Nous ne possédons en fait rien, nous ne pouvons pas posséder la Terre, les montagnes, les océans, mais avec respect nous pouvons jouir de l’usufruit de toutes choses, en profiter comme un don qui nous est fait, mais les posséder n’a aucun sens. Proud’hon, l’anarchiste a dit: “La propriété c’est le vol.” Le bodhisattva dit: “La propriété, ça n’existe pas, c’est une illusion de notre esprit.” Nous nous sommes habitués à croire que nous possédions les choses que nous cotoyons, si bien que finalement nous nous en sommes persuadés: ceci m’appartient, alors que nous ne faisons qu’échanger les biens de la Terre. Nous pouvons les effleurer, sans nous les approprier.

Alors le bodhisattva donne tout ce qu’il a parce qu’en vérité il sait bien qu’il ne possède rien en propre. Ne possédant rien en propre il n’est pas attaché à des propriétés, il ne craint pas de perdre des choses et il est libre, d’un esprit ouvert au don, au don de soi aussi. Cela ne l’empêche pas de jouir légèrement de la vie, de la nature, de ses amis, d’être heureux et de répandre du bonheur autour de lui.

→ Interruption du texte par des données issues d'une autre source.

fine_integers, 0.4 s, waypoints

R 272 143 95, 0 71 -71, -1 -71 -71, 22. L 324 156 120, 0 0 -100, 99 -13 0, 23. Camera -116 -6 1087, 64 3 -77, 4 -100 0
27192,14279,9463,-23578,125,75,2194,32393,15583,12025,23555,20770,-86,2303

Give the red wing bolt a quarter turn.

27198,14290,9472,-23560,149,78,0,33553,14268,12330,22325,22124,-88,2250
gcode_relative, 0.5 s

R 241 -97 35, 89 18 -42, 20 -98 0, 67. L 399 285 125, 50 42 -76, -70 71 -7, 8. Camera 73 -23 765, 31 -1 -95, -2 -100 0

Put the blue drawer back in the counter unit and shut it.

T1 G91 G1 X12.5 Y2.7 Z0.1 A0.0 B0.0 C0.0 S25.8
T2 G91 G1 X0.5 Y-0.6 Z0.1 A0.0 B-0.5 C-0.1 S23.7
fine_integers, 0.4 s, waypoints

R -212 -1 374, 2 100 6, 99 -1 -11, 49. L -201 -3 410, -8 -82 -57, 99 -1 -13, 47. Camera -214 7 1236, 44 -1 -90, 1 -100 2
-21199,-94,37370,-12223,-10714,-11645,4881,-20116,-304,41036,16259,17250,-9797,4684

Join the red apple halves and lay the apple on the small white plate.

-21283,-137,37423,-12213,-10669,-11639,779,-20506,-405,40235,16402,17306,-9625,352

En ce qui concerne les proches, la famille, les amis, les compagnes et compagnons qui partagent notre vie, les enfants, il faut discerner entre l’attachement à toutes ces personnes et l’amour que nous avons pour elles. Les gens confondent l’attachement aux êtres avec l’amour et cela les enferme dans un sénario qui tourne en rond : “Sans toi je peux pas vivre, si tu veux me quitter je te tape dessus, au pire je te tue, que serais-je sans toi? Aime-moi!” Ne confondez pas l’attachement avec l’amour, l’un emprisonne, l’autre illumine et libère. L’un demande, l’autre donne. Nous sommes habités par la vie, nous ne la possédons pas, c’est facile à comprendre, non? Tel est l’esprit du bodhisattva.

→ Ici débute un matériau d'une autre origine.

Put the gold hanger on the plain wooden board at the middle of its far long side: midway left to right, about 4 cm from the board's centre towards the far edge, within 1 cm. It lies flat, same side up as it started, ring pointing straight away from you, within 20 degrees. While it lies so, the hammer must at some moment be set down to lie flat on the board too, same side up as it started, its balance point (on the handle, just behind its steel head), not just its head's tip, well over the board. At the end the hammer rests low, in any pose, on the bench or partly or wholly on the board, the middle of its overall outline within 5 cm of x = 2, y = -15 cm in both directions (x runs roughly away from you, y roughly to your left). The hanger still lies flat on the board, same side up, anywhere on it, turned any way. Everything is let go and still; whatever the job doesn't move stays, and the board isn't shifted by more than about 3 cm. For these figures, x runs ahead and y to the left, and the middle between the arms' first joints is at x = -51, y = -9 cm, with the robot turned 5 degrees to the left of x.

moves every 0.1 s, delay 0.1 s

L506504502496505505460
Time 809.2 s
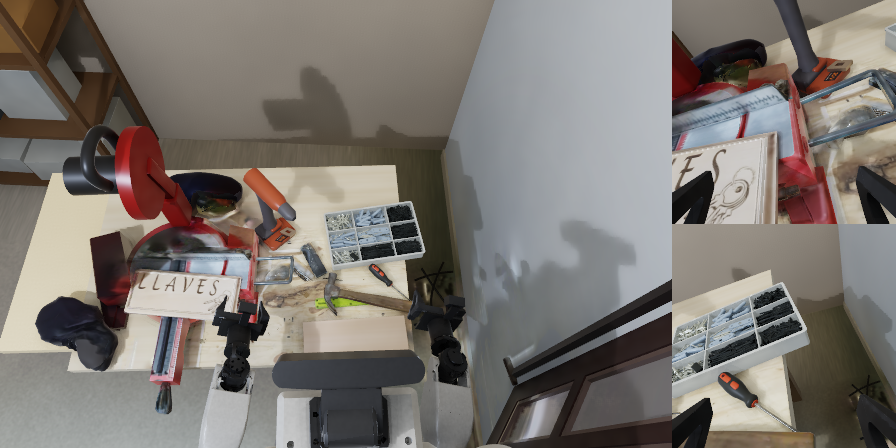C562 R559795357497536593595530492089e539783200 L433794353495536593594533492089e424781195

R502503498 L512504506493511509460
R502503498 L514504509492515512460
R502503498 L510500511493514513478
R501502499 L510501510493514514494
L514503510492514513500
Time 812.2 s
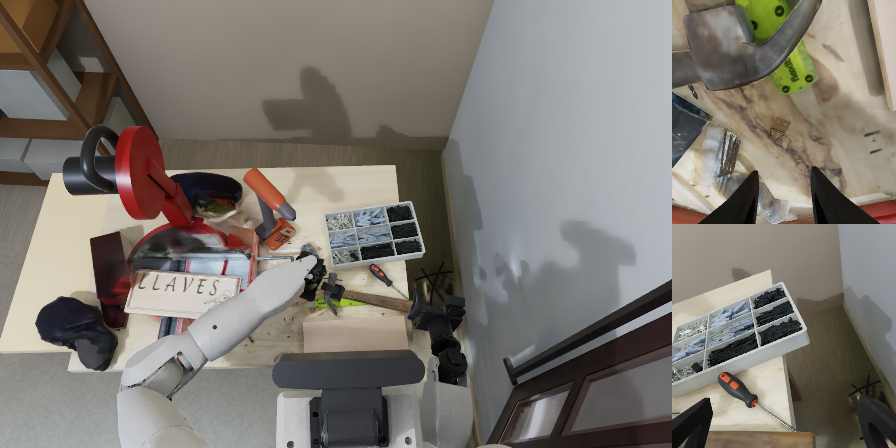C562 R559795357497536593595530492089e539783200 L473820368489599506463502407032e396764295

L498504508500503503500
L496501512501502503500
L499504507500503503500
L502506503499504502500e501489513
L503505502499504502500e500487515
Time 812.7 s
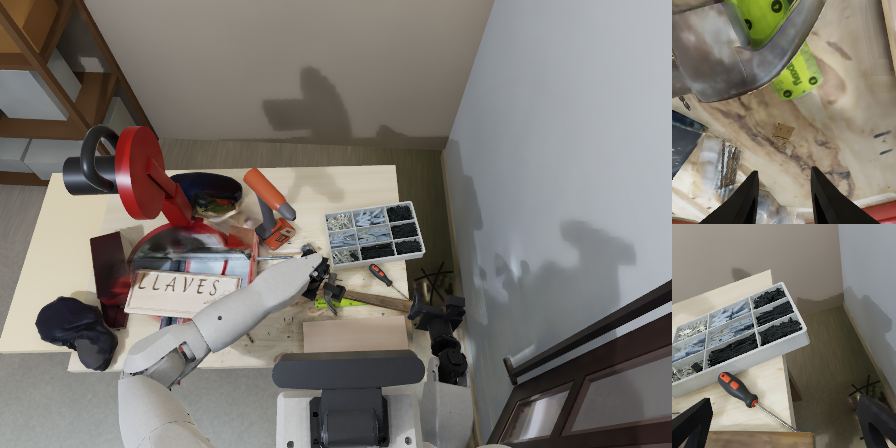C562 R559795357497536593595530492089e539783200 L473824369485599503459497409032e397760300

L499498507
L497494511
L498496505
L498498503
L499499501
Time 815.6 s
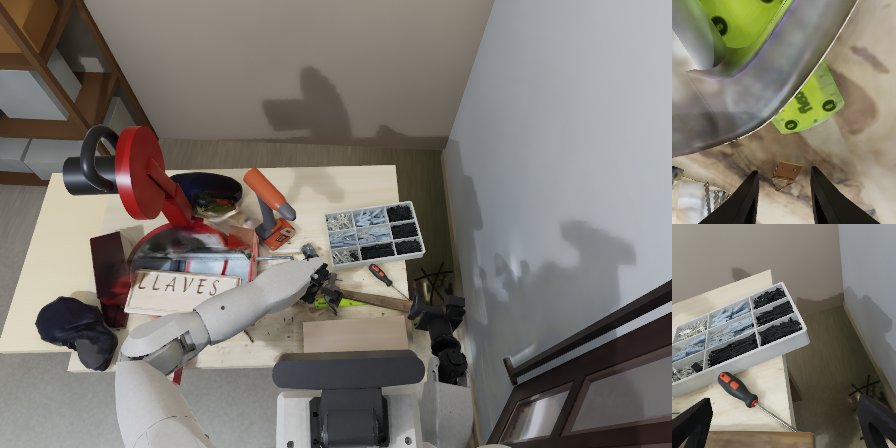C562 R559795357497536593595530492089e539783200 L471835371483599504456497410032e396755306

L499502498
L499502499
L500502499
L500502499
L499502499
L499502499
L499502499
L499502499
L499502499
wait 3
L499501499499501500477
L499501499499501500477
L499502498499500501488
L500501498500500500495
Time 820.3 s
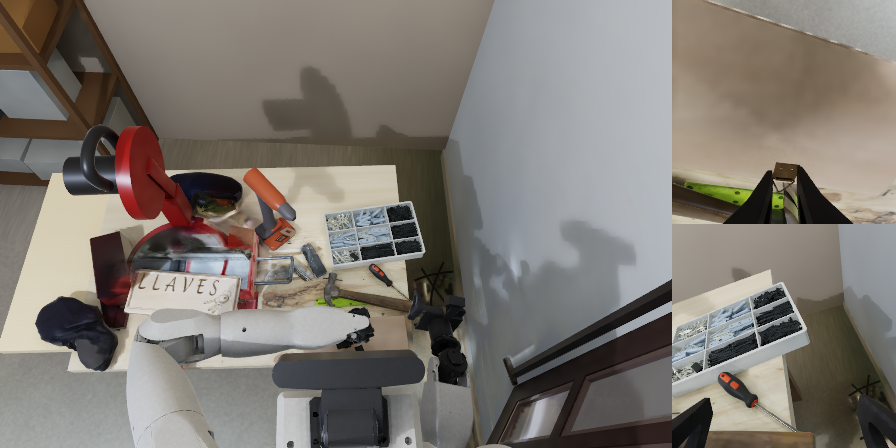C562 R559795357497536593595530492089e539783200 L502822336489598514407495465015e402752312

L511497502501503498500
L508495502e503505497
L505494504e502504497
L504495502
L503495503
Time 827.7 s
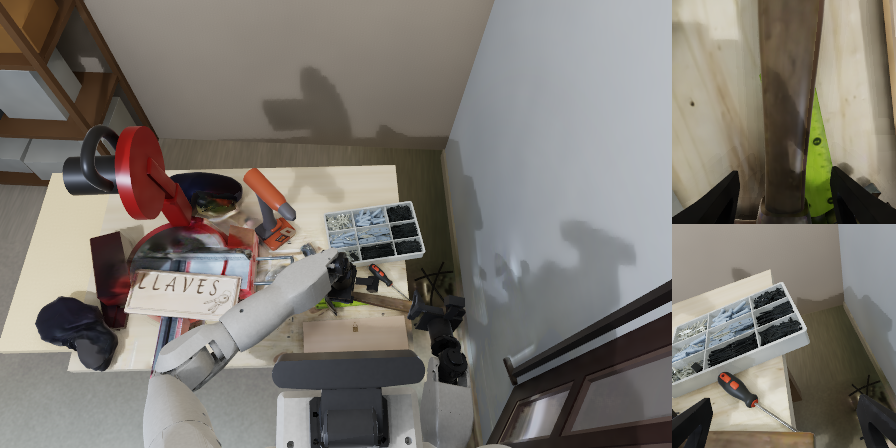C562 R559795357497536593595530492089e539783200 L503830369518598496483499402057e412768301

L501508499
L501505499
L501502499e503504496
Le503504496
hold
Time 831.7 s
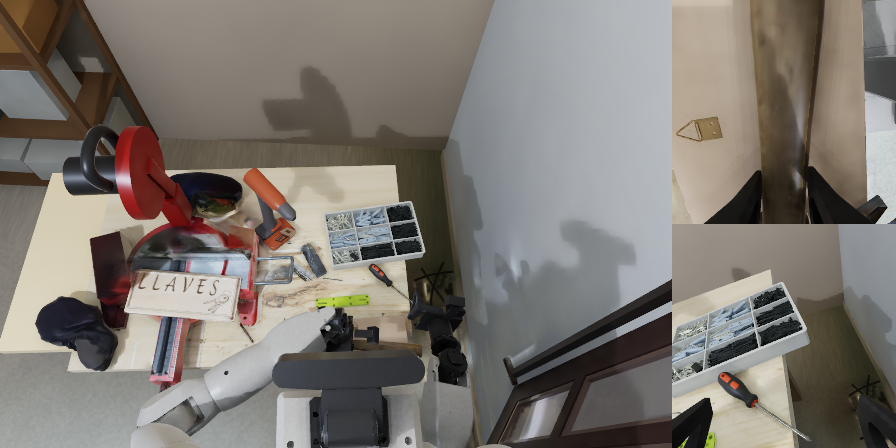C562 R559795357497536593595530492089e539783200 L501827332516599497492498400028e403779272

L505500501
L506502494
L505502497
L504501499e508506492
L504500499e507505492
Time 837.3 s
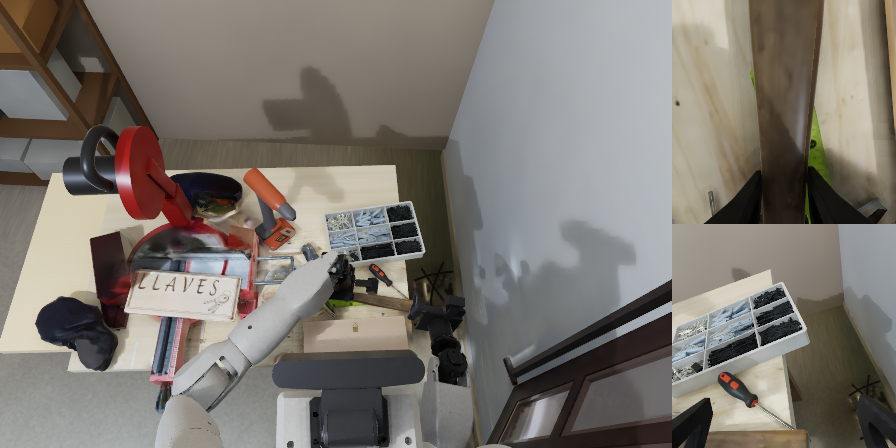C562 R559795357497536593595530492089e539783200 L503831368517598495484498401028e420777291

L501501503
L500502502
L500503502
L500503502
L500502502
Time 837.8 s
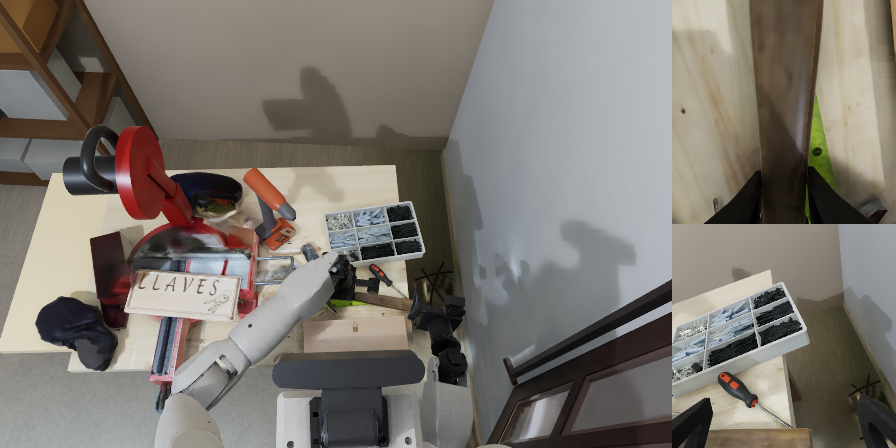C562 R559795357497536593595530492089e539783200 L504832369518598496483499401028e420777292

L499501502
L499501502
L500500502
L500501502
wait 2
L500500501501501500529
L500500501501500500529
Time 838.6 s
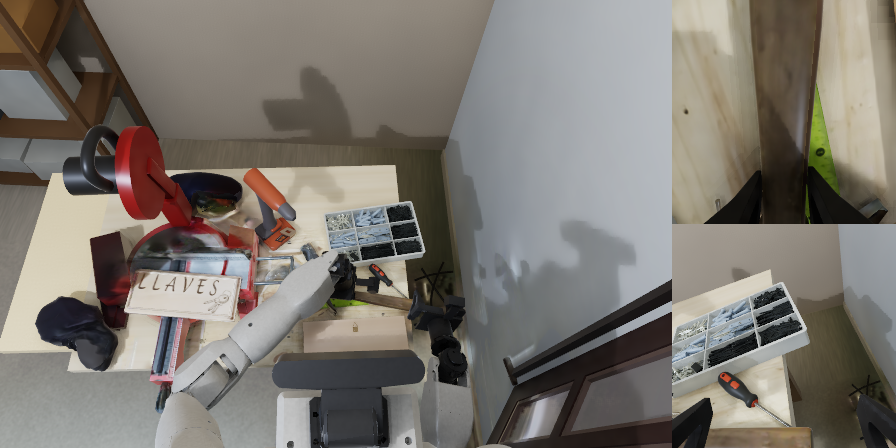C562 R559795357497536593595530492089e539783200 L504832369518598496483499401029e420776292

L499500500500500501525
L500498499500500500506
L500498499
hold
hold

Dans la sagesse indigène, l’amour émerge comme une force d’intégration de la vie imprégnée dans la nature originelle de l’être humain. Être en union avec cette force de vie et d’amour de la nature génère un calme physique et un mouvement spirituel de l’âme et du cœur. Le voyage commence à travers lequel se révélera au bodhisattva la vérité qui l’attend à l’intérieur de lui. Il devient attentif à la conversation qui va s’engager avec lui-même et la nature de toutes choses, sentir l’eau, le vent, le feu et la terre et, à travers eux, à travers la conscience de cette force naturelle et la sensibilité d’une écoute intime intérieure, il trouvera les leçons d’amour que l’ego a enfouies et bloquées. Libre et léger, il continuera sans effort son cheminement dans la pratique de l’éveil.

L’énergie d’un bodhisattva alors ne s’use que s’il ne l’utilise pas. Nous l’avons, mettons-la en œuvre pour le bien.